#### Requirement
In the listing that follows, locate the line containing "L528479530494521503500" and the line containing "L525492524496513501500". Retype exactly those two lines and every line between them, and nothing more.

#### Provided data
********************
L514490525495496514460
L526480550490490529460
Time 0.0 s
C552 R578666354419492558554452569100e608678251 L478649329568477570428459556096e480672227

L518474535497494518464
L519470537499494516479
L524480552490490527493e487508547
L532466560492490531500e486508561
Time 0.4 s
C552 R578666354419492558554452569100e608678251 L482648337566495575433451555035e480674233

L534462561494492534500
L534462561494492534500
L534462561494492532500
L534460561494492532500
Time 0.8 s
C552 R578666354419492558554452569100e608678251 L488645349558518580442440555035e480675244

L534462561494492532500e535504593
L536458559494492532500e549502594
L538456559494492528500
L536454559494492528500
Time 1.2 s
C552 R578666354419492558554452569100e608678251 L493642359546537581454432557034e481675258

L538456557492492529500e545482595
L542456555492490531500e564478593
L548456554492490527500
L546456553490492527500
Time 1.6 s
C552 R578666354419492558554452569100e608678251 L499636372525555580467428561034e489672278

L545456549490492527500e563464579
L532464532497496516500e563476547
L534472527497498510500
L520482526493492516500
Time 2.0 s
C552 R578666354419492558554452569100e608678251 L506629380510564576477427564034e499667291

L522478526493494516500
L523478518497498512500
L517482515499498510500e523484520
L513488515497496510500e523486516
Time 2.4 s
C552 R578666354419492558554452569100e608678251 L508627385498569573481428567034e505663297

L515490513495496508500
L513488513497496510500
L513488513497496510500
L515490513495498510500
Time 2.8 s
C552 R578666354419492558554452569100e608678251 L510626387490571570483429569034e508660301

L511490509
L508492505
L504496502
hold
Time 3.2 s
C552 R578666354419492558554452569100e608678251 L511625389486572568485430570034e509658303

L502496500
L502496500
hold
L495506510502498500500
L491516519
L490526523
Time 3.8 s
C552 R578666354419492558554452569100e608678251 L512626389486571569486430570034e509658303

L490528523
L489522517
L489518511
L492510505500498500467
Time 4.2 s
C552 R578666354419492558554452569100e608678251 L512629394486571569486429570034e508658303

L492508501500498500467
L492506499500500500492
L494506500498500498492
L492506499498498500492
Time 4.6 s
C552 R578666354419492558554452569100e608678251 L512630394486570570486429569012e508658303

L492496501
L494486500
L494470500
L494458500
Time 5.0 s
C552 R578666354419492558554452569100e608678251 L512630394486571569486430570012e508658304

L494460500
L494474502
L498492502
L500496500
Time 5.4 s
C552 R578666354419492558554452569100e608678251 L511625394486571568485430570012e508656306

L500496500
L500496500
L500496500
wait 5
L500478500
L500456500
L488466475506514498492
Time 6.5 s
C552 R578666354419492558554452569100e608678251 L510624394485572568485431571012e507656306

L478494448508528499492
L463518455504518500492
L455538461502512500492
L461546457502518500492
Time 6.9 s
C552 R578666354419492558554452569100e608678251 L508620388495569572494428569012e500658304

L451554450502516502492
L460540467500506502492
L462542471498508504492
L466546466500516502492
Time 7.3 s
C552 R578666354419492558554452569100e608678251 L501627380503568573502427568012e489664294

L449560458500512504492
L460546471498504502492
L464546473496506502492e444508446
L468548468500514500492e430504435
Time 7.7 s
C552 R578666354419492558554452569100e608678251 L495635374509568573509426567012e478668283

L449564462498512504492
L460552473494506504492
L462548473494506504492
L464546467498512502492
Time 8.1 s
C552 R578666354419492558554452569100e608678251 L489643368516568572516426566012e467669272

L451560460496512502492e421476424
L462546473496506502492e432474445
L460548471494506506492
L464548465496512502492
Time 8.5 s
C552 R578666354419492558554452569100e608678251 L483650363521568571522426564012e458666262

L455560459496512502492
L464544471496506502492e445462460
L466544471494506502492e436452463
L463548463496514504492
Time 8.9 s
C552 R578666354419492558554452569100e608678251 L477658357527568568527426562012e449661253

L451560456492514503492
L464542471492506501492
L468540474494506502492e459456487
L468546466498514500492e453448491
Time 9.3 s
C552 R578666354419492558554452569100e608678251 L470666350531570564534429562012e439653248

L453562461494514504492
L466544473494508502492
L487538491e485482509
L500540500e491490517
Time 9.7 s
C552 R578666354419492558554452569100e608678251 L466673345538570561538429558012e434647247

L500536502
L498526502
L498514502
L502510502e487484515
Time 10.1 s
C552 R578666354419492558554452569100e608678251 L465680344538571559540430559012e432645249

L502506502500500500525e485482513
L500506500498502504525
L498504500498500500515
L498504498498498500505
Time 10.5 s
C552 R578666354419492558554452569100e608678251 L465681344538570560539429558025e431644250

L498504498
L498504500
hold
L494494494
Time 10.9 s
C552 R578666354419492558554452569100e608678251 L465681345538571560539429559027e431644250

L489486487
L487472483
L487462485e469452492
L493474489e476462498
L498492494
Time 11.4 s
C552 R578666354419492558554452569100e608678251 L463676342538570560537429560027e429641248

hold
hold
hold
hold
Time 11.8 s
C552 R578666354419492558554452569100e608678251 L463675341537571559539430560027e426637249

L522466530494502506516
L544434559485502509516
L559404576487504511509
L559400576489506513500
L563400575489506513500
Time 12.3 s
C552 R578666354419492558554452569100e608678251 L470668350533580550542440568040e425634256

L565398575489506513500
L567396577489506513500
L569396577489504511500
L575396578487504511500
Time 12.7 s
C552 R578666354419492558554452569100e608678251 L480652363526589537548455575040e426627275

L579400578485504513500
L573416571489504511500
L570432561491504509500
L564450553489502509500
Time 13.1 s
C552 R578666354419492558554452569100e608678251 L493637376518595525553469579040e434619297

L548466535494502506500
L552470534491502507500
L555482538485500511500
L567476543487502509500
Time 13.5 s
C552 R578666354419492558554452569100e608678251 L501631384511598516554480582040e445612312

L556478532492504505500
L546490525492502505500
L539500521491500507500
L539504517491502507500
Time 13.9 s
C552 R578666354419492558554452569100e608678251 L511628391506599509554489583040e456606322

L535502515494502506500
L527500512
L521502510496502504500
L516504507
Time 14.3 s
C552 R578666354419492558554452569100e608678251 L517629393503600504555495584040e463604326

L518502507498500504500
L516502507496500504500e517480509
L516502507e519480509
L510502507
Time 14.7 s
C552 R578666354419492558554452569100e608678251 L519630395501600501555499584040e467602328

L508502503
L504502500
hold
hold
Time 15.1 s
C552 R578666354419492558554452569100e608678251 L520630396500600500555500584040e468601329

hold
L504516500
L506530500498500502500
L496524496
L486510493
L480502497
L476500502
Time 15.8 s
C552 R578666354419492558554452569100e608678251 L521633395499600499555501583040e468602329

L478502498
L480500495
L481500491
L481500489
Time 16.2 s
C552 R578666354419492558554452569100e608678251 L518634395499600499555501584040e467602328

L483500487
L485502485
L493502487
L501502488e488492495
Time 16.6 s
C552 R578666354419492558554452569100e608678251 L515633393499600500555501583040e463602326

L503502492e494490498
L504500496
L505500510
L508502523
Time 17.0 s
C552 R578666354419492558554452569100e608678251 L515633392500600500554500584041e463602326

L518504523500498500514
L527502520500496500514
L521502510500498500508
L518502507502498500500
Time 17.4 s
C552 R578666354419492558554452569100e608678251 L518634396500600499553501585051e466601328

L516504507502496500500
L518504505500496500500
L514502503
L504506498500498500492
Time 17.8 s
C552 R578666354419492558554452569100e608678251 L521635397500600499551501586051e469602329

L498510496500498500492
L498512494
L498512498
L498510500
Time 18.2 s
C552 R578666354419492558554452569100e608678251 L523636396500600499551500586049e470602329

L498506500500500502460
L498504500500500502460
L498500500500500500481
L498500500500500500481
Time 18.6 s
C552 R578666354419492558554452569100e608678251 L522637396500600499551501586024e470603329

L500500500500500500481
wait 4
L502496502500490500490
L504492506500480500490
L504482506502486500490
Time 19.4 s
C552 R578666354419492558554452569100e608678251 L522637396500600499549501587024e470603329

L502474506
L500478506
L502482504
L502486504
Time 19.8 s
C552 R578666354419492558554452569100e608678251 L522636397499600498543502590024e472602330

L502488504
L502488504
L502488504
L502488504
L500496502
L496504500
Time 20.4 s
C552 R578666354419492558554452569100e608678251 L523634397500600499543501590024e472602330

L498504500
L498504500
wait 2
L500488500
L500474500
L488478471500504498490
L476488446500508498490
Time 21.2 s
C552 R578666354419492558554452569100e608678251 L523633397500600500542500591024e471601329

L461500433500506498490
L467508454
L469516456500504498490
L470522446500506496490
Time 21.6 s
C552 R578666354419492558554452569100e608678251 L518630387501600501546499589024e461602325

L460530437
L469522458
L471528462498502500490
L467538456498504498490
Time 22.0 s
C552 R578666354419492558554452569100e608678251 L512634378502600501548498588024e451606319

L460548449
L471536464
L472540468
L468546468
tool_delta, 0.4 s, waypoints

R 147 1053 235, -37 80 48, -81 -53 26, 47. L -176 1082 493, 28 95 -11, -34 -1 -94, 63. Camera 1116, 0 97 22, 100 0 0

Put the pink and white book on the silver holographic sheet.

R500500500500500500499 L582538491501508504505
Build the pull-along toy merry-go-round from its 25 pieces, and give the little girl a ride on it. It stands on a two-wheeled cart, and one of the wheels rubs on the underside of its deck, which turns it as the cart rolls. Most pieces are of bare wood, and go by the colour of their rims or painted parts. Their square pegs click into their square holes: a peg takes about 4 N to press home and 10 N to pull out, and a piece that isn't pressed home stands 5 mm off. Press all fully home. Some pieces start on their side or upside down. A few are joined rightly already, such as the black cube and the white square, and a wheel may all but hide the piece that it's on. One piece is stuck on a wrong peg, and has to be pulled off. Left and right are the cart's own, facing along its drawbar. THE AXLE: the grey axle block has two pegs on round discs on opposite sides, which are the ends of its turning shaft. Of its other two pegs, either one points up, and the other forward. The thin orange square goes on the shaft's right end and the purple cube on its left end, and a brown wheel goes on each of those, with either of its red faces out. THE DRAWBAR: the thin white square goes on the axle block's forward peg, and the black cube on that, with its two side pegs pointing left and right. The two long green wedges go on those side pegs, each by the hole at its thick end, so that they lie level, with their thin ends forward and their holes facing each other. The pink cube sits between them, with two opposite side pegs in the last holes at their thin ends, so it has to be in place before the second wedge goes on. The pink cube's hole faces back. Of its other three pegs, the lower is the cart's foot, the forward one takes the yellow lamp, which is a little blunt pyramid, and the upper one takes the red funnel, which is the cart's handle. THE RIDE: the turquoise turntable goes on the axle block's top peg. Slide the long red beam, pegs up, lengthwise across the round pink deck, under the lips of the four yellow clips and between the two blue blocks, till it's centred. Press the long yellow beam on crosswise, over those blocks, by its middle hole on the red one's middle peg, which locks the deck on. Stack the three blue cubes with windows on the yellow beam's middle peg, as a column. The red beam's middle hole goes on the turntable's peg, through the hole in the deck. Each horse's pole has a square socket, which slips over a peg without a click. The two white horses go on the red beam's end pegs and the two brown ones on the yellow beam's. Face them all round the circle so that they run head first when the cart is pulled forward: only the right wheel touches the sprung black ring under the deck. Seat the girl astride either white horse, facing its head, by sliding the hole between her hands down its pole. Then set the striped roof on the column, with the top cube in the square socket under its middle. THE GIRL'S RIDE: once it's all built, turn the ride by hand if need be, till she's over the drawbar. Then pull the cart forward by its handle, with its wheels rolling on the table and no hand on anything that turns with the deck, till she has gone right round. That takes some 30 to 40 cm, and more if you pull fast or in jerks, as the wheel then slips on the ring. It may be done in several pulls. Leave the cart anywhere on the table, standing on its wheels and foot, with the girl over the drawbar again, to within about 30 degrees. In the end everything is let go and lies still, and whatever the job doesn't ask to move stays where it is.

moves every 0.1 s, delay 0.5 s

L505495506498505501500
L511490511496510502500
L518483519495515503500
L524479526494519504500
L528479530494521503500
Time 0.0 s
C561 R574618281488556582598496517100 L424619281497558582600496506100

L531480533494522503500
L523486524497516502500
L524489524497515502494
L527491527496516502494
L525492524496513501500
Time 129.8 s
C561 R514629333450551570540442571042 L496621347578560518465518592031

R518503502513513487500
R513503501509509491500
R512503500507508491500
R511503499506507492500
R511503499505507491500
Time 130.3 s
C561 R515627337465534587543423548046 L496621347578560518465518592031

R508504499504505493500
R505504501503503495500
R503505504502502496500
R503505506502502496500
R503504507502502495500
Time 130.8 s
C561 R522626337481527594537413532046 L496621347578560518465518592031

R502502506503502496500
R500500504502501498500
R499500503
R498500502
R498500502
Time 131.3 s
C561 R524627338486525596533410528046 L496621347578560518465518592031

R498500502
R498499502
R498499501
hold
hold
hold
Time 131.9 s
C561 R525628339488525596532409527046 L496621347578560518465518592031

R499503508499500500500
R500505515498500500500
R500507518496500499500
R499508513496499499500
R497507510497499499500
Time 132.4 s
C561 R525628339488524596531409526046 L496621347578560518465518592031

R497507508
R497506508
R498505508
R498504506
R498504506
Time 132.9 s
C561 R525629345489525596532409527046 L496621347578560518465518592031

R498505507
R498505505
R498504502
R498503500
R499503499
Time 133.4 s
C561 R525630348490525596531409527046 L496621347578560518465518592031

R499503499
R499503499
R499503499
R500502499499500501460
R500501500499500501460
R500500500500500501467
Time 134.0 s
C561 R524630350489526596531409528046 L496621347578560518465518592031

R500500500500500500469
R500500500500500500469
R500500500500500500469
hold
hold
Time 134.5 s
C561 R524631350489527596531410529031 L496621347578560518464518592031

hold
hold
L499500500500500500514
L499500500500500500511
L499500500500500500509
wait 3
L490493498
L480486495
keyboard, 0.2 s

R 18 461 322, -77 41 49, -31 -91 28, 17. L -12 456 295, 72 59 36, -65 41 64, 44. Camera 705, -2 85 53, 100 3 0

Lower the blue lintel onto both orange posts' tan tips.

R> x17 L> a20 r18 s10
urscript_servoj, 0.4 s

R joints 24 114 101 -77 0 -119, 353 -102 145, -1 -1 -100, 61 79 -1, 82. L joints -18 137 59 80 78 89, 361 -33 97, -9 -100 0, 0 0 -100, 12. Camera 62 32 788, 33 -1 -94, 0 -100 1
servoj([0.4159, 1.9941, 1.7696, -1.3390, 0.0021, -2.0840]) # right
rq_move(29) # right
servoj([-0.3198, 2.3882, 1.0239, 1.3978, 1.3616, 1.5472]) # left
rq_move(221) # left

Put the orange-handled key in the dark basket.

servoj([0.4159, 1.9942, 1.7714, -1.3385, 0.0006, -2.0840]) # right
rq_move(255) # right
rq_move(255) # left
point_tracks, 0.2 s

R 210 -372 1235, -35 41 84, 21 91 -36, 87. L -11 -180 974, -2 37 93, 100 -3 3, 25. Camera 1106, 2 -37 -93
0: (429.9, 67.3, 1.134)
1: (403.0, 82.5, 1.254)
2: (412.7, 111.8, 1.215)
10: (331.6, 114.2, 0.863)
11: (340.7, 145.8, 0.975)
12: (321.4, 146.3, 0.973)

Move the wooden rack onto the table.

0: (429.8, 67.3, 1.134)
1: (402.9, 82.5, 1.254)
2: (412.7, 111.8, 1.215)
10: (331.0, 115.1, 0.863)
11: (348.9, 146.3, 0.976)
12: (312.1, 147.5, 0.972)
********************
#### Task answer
L528479530494521503500
Time 0.0 s
C561 R574618281488556582598496517100 L424619281497558582600496506100

L531480533494522503500
L523486524497516502500
L524489524497515502494
L527491527496516502494
L525492524496513501500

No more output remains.